部署 Nemotron Voice Agent on Workstation (x86), Jetson Thor, 或 Cloud NIMs。
"NVIDIA RAG Blueprint — deploy, configure, troubleshoot, 與 manage。
> Debug AutoDeploy accuracy regressions vs a 參考資料 score (PyTorch backend 或 published baseline)。
> Claude Code skill (trtllm-agent-toolkit): implement 或 extend TensorRT-LLM AutoDeploy fusion transforms under transform/library/ in a TensorRT-LLM checkout。
> Check whether AutoDeploy YAML configs were actually applied by analyzing server logs 與 optionally graph dumps (AD_DUMP_GRAPHS_DIR)。
> Enable 與 interpret TensorRT-LLM AutoDeploy FX graph text dumps via AD_DUMP_GRAPHS_DIR。
協助處理 AD Layer Visualizer 雲端部署 相關工作,並依原始 Skill 說明完成設定與執行。
> Translates a HuggingFace model into a prefill-only AutoDeploy custom model 使用 參考資料 custom ops, validates 搭配 hierarchical equivalence 測試。
協助處理 EXEC Local Compile 雲端部署 相關工作,並依原始 Skill 說明完成設定與執行。
協助處理 EXEC Slurm Compile 相關工作,並依原始 Skill 說明完成設定與執行。
> Write 與 implement GPU kernels 使用 NVIDIA CuTe DSL (CUTLASS 4.x Python API) — NOT 用於 Triton, CUDA C++, 或 conceptual explanations。
> Optimize existing Triton kernels 用於 NVIDIA TileIR backend on Blackwell GPUs (sm_100+)。
> ONLY 用於 OpenAI Triton (@triton.jit) kernel development。
> Performance analysis coordination 工作流。
協助處理 PERF HOST Analysis 相關工作,並依原始 Skill 說明完成設定與執行。
Profiles 與 optimizes TensorRT-LLM host/CPU overhead 使用 line_profiler (搭配 nsys support planned)。
協助處理 PERF Nsight Compute Analysis 相關工作,並依原始 Skill 說明完成設定與執行。
>- Nsight Systems (nsys) CLI 用於 system-level timeline profiling。
協助處理 PERF Optimization 相關工作,並依原始 Skill 說明完成設定與執行。

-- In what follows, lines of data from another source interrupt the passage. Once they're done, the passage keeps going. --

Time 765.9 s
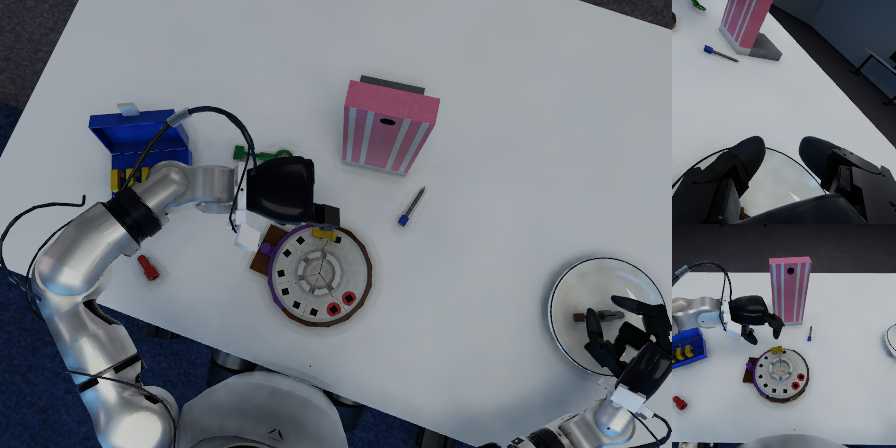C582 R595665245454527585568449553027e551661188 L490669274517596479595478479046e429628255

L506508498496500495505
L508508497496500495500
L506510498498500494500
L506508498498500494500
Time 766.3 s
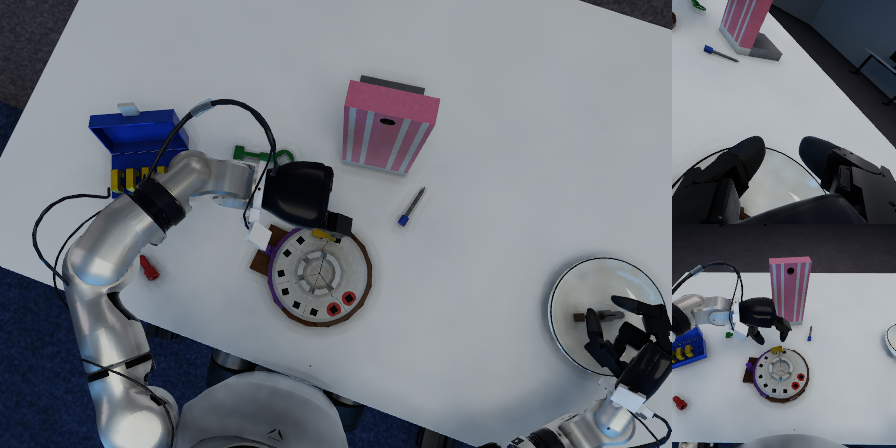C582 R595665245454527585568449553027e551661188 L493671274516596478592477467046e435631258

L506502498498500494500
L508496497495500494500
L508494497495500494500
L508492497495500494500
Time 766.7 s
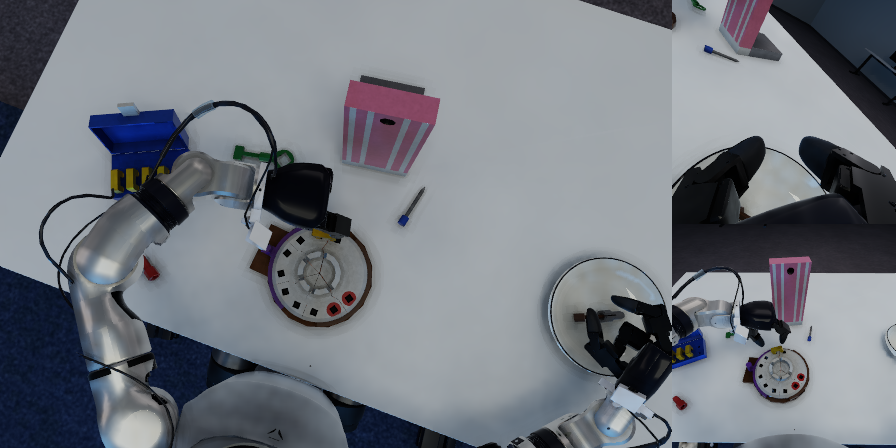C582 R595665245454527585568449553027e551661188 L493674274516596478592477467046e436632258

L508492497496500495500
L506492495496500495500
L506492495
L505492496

協助處理 PERF Torch CUDA Graphs 相關工作,並依原始 Skill 說明完成設定與執行。
>- Identify 與 eliminate host-device synchronizations in PyTorch code。

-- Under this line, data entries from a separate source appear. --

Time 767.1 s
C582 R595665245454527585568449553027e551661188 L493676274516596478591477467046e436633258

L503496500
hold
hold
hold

> Code instrumentation 用於 timing workloads。
> 最佳實務 用於 contributing code to TensorRT-LLM。
> Systematic approach to exploring the TensorRT-LLM codebase before implementing new features 或 optimizations。
協助處理 Trtllm Flashinfer Upgrade 相關工作,並依原始 Skill 說明完成設定與執行。
>- Review, design, 與 refactor TensorRT-LLM PyTorch MoE code 用於 architecture fit, clean code, maintainability, 與 testability。
產生 a source-backed starting `trtllm-serve --config` YAML 用於 basic aggregate single-node PyTorch serving, aligned 搭配 checked-in TensorRT-LLM configs 與 部署 docs。
協助處理 Adding Cutile Kernel 相關工作,並依原始 Skill 說明完成設定與執行。
協助處理 Converting Cutile TO Julia 設計 相關工作,並依原始 Skill 說明完成設定與執行。
協助處理 Converting Cutile TO Triton 相關工作,並依原始 Skill 說明完成設定與執行。
Use when adding, modifying, optimizing, 或 debugging CuTile autotuning code。
協助處理 Cutile Python 相關工作,並依原始 Skill 說明完成設定與執行。
Iteratively optimize cuTile kernel performance through systematic profiling, bottleneck analysis, IR comparison, 與 targeted tuning。
Integrate TileGym kernels into Hugging Face `transformers` models by replacing the library's submodule(s) 與 certain class(es)' implementations, 與 patching certain class(es)' in..。
Manage 與 monitor VSS alerts after the alerts profile is deployed。
Deploy, debug, 或 tear down any VSS profile 使用 a compose-centric 工作流 — config (dry-run) 搭配 env overrides, review resolved compose, then compose up。
Produce video analysis reports by discovering the deployed VSS agent, querying POST /generate 用於 a timestamped captioned summary of the clip, then formatting the agent reply as th..。
> Use this skill when working 搭配 the RTVI VLM 或 RT-VLM microservice API on VSS 3.1。
Query video analytics data 與 metrics from Elastic search via the VA-MCP server (port 9901)。
Search video archives 使用 natural language — find events, objects, actions, 與 people across recorded video 使用 fusion search (Cosmos Embed1 semantic search + CV attribute sea..。
Summarize a video by calling the VLM NIM 或 the Long Video Summarization (LVS) microservice directly。
協助處理 Video Understanding 設計 相關工作,並依原始 Skill 說明完成設定與執行。
Query VIOS REST APIs: sensor list, recording timelines, video clip extraction, snapshot capture, add/delete sensors 與 streams。
產生 video summary reports 使用 the VSS video_search_frag extension 搭配 Long Video Summarization (LVS), Enterprise RAG knowledge retrieval, 與 human-in-the-loop parameter co..。